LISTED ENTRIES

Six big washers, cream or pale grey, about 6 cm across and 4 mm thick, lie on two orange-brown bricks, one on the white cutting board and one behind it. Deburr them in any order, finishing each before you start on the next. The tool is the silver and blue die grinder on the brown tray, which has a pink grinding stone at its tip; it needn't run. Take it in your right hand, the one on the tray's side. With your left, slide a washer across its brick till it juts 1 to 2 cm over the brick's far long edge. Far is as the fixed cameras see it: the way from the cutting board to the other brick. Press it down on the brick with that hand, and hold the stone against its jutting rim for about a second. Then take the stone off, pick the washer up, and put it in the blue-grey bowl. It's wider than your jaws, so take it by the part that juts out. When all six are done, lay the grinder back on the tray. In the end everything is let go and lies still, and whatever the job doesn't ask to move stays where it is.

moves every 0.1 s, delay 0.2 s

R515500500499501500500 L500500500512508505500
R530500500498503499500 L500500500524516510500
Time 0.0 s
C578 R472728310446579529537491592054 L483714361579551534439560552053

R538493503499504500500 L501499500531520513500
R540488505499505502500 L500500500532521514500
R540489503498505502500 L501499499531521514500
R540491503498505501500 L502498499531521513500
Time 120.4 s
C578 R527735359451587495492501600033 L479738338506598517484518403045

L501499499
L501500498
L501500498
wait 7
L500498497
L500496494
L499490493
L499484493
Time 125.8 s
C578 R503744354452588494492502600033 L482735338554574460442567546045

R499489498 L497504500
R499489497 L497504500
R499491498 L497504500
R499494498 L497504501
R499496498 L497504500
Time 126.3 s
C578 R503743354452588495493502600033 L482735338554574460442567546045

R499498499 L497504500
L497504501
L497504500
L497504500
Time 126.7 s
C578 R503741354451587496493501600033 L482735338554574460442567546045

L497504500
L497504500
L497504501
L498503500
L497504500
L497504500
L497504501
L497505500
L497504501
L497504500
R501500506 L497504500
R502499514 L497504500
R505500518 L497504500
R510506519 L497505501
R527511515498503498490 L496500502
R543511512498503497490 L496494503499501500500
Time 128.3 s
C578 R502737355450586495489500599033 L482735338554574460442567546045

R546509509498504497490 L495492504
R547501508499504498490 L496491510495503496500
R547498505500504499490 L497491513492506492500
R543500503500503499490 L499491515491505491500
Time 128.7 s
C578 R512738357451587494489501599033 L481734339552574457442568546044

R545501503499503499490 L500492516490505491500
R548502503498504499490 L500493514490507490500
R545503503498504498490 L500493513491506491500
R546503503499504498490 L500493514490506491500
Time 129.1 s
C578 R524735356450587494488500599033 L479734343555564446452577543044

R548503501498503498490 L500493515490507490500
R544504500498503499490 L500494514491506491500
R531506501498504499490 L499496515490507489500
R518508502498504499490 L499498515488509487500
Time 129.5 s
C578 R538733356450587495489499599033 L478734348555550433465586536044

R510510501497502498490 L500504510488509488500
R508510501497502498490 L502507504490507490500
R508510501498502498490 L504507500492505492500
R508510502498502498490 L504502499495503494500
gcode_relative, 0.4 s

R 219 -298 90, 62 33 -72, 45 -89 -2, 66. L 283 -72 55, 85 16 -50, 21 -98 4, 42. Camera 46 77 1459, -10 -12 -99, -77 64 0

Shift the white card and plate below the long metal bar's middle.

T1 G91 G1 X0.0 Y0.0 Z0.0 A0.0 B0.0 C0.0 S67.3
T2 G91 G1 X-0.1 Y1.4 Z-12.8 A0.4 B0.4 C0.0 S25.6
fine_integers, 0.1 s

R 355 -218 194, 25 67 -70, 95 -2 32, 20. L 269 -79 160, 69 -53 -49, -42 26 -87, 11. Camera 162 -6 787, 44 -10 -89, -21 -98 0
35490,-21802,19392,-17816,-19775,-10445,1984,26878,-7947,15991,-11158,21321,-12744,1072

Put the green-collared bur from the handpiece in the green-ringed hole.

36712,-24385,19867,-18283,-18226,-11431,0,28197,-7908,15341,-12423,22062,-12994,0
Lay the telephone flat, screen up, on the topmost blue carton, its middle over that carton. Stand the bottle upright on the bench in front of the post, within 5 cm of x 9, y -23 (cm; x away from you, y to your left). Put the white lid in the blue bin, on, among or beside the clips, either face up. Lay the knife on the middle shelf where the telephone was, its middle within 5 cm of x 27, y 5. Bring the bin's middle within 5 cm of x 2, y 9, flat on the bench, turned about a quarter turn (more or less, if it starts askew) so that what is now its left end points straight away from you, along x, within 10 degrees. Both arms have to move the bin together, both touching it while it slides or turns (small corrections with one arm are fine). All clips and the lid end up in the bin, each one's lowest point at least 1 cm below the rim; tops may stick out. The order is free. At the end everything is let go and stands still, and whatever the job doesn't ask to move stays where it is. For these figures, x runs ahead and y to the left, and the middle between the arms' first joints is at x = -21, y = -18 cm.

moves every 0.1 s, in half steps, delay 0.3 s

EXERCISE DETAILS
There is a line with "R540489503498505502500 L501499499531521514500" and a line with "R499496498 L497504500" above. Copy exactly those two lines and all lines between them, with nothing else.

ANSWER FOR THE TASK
R540489503498505502500 L501499499531521514500
R540491503498505501500 L502498499531521513500
Time 120.4 s
C578 R527735359451587495492501600033 L479738338506598517484518403045

L501499499
L501500498
L501500498
wait 7
L500498497
L500496494
L499490493
L499484493
Time 125.8 s
C578 R503744354452588494492502600033 L482735338554574460442567546045

R499489498 L497504500
R499489497 L497504500
R499491498 L497504500
R499494498 L497504501
R499496498 L497504500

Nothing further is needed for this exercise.